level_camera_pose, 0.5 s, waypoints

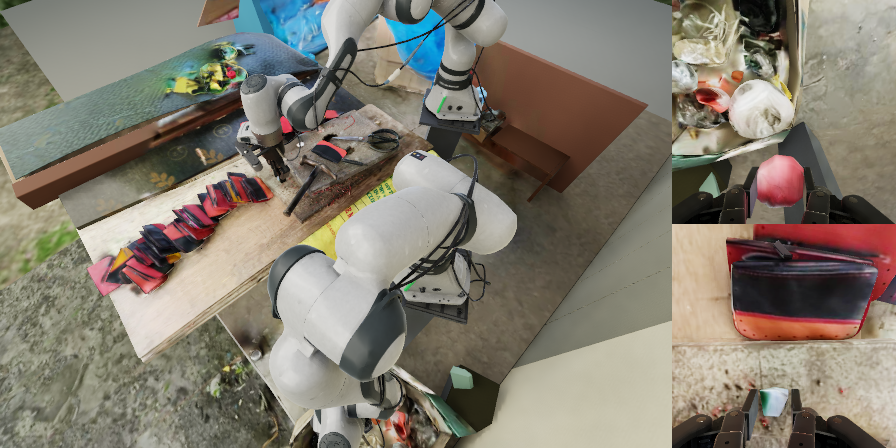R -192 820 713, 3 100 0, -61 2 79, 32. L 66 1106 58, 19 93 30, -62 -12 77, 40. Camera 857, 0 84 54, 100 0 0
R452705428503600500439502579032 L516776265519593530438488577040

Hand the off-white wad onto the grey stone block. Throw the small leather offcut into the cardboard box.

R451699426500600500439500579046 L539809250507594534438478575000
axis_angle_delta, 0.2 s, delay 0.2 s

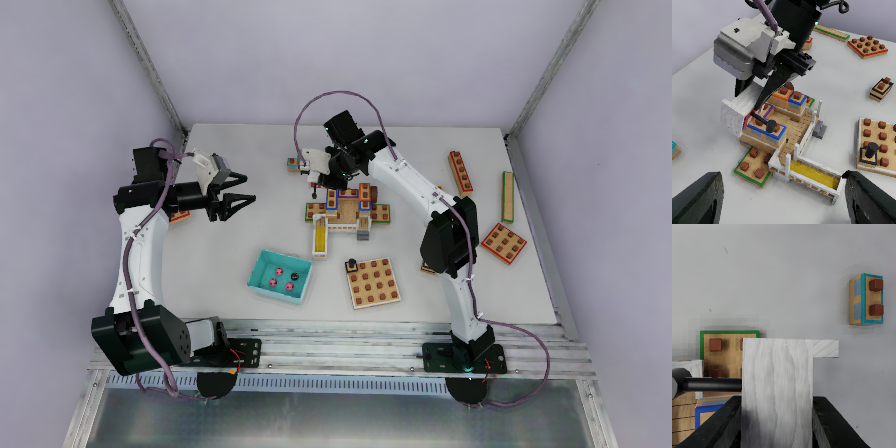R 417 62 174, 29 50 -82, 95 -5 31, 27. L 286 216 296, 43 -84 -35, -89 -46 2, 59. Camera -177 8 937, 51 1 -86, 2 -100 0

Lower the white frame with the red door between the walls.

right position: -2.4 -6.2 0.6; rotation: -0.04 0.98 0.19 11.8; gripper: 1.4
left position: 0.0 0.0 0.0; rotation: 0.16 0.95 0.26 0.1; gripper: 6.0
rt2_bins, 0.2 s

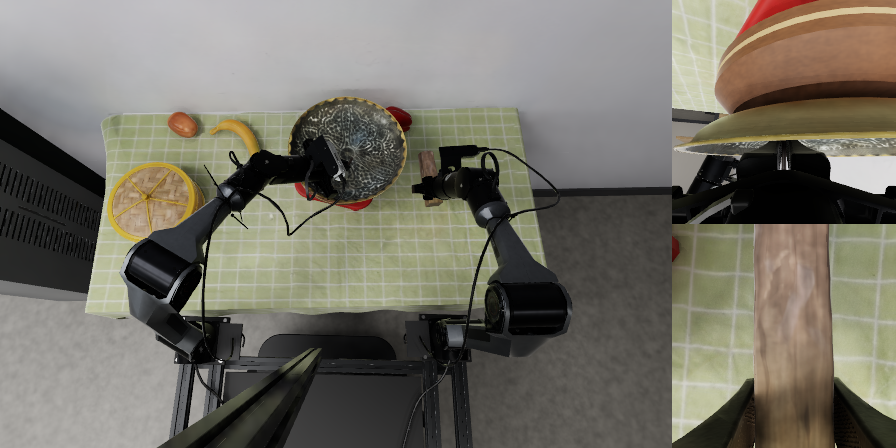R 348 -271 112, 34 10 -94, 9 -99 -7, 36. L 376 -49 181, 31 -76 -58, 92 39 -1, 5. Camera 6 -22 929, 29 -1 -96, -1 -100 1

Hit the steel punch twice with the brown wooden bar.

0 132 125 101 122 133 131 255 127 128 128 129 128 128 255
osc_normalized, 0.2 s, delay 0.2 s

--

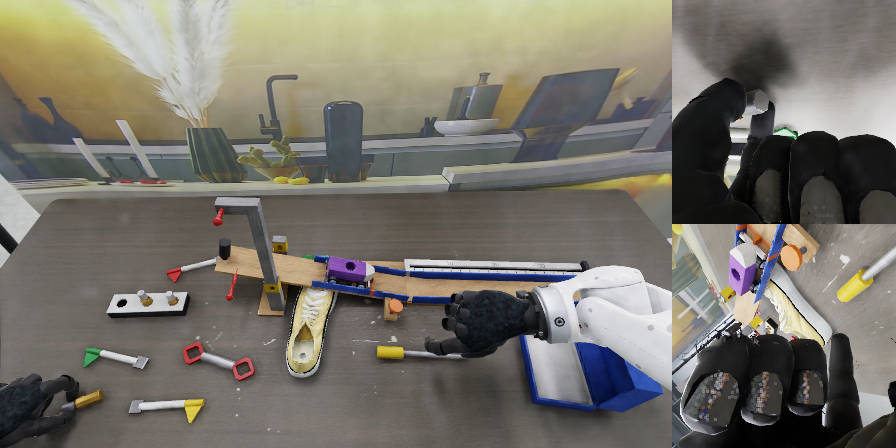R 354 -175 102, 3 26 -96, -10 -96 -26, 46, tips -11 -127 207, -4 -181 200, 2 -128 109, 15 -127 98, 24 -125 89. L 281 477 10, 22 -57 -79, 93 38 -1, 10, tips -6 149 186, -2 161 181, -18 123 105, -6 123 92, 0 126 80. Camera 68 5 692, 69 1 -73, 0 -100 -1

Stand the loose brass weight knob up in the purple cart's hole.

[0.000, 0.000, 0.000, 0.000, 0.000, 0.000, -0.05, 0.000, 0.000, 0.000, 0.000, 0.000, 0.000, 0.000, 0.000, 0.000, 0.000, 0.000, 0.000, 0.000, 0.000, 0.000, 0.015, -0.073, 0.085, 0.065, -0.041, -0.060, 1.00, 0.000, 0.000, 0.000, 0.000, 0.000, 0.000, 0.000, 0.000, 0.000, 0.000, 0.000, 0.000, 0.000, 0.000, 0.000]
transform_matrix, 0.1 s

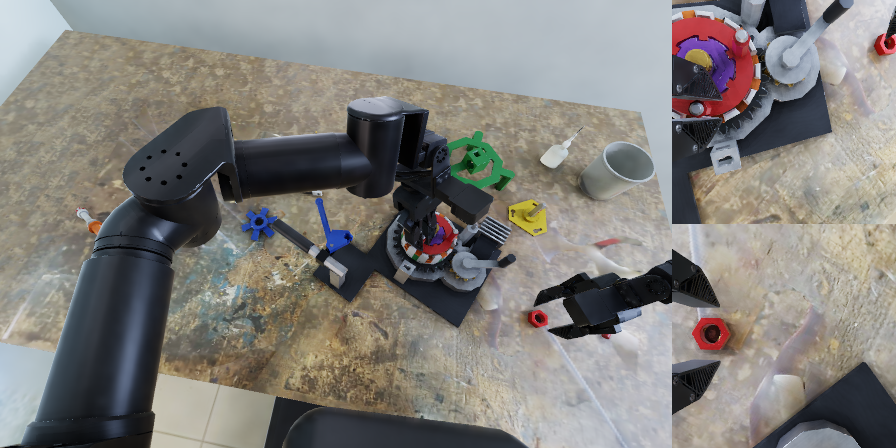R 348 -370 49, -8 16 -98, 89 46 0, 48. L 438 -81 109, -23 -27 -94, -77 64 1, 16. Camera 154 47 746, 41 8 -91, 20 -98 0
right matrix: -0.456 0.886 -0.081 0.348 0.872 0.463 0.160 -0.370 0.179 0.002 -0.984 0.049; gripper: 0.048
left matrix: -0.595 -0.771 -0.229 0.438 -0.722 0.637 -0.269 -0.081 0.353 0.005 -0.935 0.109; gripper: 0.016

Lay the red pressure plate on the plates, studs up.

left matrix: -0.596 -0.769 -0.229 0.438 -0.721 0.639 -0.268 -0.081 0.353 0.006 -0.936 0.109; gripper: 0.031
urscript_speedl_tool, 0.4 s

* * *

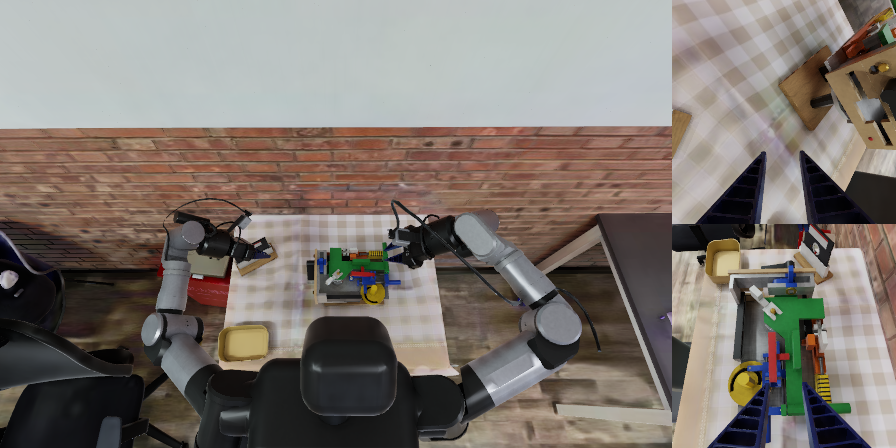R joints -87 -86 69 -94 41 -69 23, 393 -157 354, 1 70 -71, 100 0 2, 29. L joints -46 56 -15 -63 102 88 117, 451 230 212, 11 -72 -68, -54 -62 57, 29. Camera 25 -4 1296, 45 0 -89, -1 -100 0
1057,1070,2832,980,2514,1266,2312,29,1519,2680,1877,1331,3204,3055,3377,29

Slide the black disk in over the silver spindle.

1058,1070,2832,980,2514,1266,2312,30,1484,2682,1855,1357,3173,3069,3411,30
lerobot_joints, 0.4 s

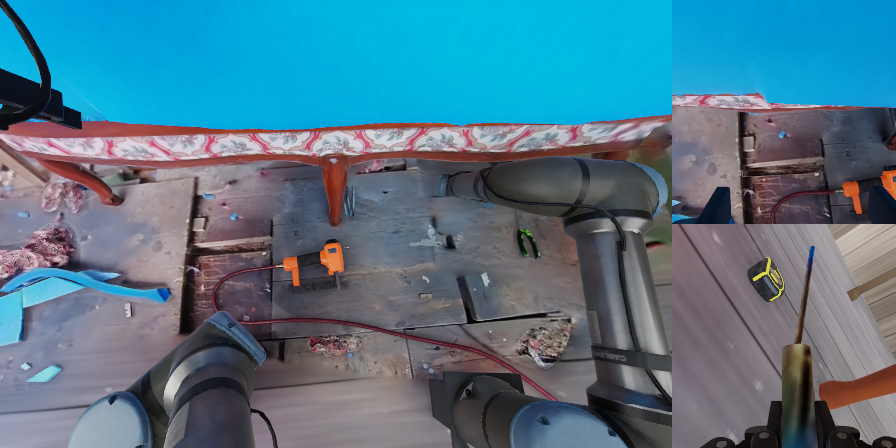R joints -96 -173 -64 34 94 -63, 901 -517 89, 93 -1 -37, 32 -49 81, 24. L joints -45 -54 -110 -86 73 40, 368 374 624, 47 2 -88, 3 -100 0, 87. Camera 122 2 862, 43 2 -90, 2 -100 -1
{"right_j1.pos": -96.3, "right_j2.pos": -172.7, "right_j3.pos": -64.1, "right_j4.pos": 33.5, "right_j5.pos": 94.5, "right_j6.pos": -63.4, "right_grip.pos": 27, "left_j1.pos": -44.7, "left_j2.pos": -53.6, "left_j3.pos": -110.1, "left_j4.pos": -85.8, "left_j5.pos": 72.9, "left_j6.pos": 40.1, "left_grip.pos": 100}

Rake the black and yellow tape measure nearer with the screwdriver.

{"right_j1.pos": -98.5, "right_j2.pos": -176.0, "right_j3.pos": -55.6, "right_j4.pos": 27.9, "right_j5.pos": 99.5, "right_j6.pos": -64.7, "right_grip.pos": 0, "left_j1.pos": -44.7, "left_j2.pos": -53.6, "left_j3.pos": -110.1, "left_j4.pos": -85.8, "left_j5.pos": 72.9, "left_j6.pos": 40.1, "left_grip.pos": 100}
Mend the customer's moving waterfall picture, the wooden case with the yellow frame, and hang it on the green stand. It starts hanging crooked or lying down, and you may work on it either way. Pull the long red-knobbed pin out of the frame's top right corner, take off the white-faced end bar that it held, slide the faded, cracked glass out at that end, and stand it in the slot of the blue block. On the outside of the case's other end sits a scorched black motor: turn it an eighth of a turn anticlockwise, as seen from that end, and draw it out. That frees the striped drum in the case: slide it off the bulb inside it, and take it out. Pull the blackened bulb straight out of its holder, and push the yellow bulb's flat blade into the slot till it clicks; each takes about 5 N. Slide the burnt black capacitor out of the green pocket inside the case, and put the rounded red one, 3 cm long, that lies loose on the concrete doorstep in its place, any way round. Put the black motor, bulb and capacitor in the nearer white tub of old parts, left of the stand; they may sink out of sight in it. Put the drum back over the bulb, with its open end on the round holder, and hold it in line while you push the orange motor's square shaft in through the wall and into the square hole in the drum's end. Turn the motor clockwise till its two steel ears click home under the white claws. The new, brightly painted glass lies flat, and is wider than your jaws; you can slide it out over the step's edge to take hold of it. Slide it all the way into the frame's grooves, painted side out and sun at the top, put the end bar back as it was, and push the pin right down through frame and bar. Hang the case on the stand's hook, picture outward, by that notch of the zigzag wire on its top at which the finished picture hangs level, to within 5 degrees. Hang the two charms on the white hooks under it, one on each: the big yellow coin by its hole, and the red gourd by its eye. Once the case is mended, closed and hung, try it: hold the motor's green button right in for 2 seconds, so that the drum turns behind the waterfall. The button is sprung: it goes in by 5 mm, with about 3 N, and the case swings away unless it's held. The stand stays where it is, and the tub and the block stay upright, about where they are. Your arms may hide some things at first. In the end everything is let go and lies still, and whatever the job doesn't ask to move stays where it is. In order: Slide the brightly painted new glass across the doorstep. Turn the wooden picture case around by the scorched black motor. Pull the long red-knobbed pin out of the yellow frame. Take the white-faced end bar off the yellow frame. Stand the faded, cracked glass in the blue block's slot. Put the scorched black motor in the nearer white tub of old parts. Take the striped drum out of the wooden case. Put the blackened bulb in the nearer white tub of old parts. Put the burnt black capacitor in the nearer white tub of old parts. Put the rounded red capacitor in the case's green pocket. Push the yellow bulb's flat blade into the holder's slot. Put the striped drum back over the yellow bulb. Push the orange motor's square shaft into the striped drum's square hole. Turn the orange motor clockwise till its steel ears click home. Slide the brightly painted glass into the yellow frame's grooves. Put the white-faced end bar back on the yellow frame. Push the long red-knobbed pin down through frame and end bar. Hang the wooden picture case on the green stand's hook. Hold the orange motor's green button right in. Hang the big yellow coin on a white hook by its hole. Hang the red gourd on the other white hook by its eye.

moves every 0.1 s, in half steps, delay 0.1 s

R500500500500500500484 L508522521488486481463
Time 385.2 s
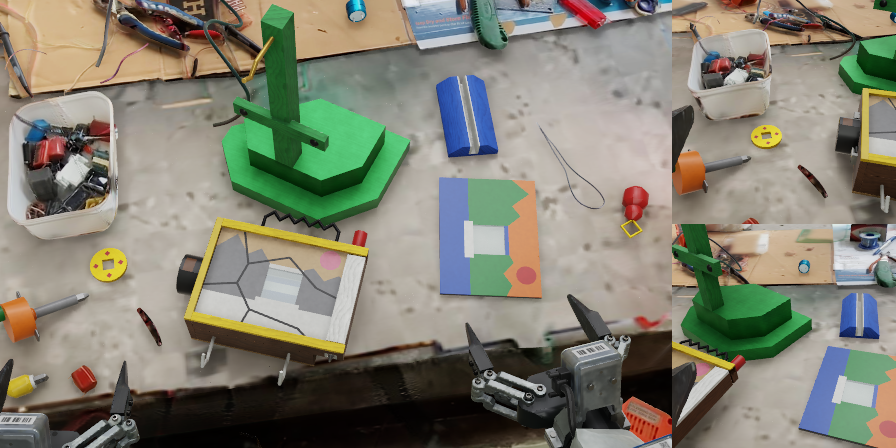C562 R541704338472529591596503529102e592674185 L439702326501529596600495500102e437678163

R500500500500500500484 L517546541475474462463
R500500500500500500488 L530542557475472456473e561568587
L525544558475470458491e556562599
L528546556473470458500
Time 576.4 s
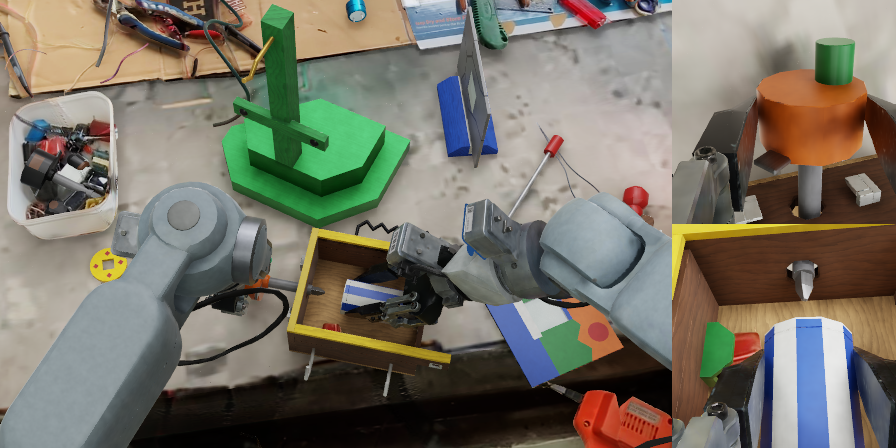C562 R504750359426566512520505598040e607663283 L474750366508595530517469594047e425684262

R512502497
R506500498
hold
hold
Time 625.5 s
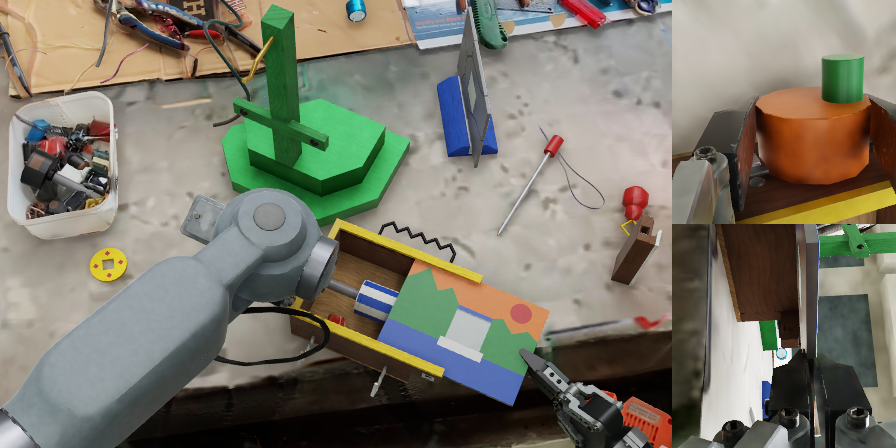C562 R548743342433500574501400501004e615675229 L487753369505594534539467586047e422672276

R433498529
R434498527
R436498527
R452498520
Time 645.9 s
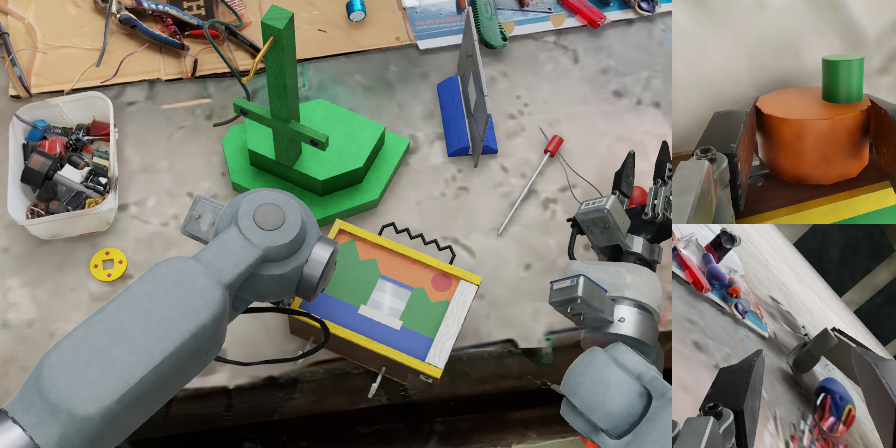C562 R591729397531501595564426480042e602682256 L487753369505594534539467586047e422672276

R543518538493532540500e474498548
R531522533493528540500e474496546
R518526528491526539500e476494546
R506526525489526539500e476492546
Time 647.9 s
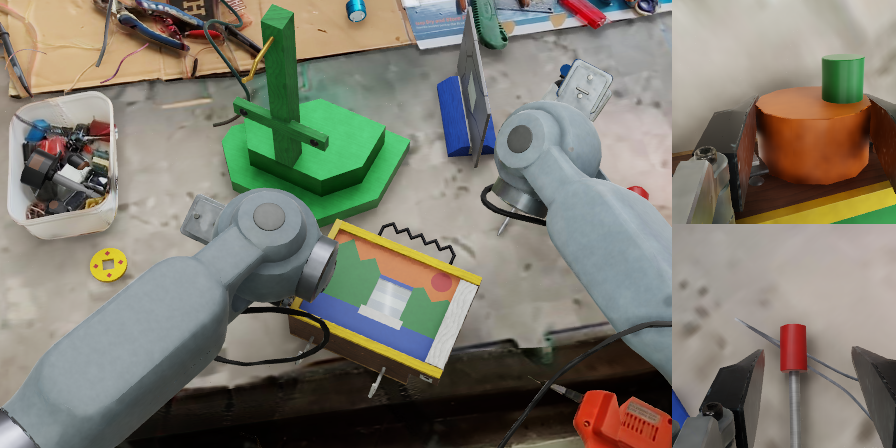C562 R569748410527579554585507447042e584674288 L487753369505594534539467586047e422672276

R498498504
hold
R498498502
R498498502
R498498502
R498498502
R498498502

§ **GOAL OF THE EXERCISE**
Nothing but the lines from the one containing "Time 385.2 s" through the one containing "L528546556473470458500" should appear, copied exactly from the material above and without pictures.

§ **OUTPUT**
Time 385.2 s
C562 R541704338472529591596503529102e592674185 L439702326501529596600495500102e437678163

R500500500500500500484 L517546541475474462463
R500500500500500500488 L530542557475472456473e561568587
L525544558475470458491e556562599
L528546556473470458500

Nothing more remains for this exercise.